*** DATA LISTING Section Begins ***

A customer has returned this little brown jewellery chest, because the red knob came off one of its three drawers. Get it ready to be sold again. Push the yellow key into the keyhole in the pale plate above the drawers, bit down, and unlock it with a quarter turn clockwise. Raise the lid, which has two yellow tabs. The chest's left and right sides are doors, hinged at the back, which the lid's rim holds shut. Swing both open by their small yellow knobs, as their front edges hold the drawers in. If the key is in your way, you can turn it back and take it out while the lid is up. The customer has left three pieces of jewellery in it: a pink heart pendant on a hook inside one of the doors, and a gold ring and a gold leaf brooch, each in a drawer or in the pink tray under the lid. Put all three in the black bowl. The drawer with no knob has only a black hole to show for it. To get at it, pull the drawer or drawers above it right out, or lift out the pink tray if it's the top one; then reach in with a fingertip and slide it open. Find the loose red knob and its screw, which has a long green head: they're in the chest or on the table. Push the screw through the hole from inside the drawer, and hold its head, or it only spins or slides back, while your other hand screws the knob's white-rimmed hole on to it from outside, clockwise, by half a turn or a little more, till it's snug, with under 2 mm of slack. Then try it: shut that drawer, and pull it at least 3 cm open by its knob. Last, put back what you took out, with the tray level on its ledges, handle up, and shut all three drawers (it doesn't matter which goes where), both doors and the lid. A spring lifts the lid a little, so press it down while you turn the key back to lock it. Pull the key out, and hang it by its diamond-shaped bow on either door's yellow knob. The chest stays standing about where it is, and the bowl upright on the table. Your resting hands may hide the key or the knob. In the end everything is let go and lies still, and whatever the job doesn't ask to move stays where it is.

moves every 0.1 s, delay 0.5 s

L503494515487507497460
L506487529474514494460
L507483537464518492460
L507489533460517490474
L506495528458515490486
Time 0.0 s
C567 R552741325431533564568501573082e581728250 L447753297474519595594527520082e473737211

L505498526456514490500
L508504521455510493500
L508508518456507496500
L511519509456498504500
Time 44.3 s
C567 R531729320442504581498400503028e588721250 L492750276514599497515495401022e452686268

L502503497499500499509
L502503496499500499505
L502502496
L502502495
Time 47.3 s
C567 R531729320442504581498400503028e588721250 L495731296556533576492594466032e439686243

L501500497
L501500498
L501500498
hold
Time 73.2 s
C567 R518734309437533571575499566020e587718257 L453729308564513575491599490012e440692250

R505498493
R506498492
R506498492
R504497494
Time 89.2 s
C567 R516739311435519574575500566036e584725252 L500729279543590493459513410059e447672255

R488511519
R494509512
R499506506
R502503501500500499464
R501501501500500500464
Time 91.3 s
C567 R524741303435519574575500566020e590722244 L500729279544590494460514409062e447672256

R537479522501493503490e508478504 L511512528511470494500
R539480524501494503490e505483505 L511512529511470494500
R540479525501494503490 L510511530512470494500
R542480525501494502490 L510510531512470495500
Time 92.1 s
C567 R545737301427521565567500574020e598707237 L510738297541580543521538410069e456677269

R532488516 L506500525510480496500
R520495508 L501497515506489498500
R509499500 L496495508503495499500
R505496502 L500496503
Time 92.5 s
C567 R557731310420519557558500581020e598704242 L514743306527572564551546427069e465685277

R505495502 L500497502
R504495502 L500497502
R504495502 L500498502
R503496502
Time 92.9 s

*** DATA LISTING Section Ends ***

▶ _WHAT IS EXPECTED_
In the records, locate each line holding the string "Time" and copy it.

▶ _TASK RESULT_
Time 0.0 s
Time 44.3 s
Time 47.3 s
Time 73.2 s
Time 89.2 s
Time 91.3 s
Time 92.1 s
Time 92.5 s
Time 92.9 s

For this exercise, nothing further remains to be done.